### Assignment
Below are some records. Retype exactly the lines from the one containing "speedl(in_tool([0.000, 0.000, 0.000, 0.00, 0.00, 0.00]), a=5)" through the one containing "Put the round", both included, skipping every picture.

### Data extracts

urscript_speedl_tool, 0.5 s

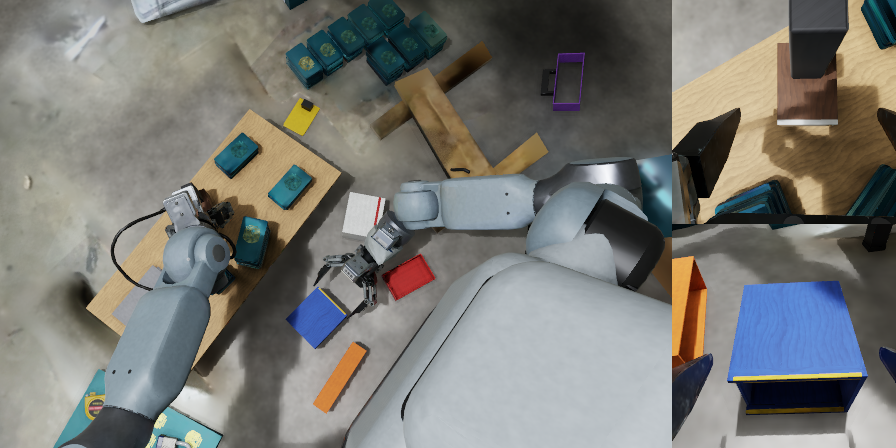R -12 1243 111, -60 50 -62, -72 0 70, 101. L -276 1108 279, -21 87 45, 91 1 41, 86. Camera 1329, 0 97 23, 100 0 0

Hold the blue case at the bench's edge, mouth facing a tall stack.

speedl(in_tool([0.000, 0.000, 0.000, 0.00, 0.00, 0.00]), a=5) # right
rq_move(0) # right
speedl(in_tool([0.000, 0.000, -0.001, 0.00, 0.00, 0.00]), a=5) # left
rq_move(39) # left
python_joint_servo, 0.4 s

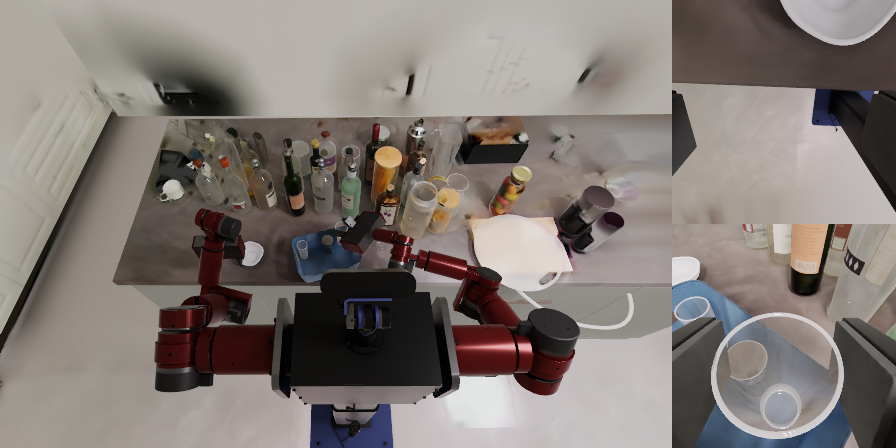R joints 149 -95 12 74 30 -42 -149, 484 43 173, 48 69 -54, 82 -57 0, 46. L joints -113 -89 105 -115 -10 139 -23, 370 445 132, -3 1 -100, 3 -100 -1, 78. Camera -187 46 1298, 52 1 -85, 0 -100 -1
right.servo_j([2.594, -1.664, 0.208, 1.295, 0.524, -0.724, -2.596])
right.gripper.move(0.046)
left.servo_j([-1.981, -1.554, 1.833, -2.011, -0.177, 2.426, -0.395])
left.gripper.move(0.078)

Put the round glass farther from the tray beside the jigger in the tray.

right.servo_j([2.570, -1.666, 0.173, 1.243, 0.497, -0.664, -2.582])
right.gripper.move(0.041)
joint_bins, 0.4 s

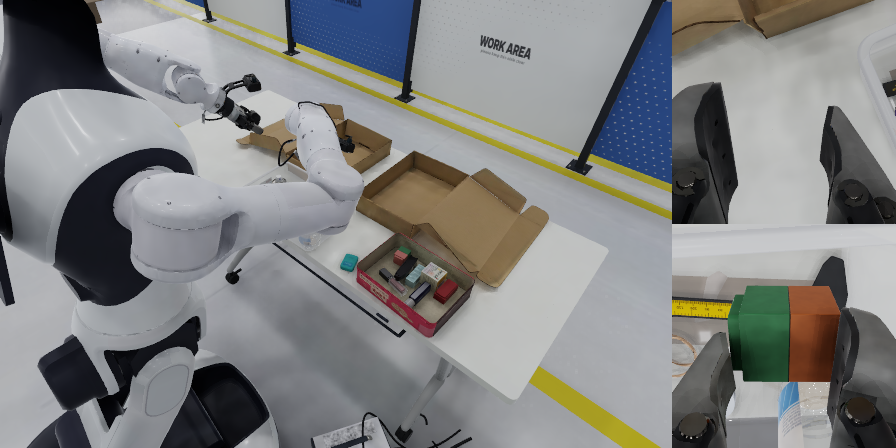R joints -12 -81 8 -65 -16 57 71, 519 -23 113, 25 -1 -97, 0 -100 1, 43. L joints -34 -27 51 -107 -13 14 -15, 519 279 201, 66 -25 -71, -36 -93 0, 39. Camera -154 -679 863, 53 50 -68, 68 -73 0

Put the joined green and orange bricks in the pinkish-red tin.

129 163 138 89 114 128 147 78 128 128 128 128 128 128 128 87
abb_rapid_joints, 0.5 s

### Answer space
speedl(in_tool([0.000, 0.000, 0.000, 0.00, 0.00, 0.00]), a=5) # right
rq_move(0) # right
speedl(in_tool([0.000, 0.000, -0.001, 0.00, 0.00, 0.00]), a=5) # left
rq_move(39) # left
python_joint_servo, 0.4 s

R joints 149 -95 12 74 30 -42 -149, 484 43 173, 48 69 -54, 82 -57 0, 46. L joints -113 -89 105 -115 -10 139 -23, 370 445 132, -3 1 -100, 3 -100 -1, 78. Camera -187 46 1298, 52 1 -85, 0 -100 -1
right.servo_j([2.594, -1.664, 0.208, 1.295, 0.524, -0.724, -2.596])
right.gripper.move(0.046)
left.servo_j([-1.981, -1.554, 1.833, -2.011, -0.177, 2.426, -0.395])
left.gripper.move(0.078)

Put the round glass farther from the tray beside the jigger in the tray.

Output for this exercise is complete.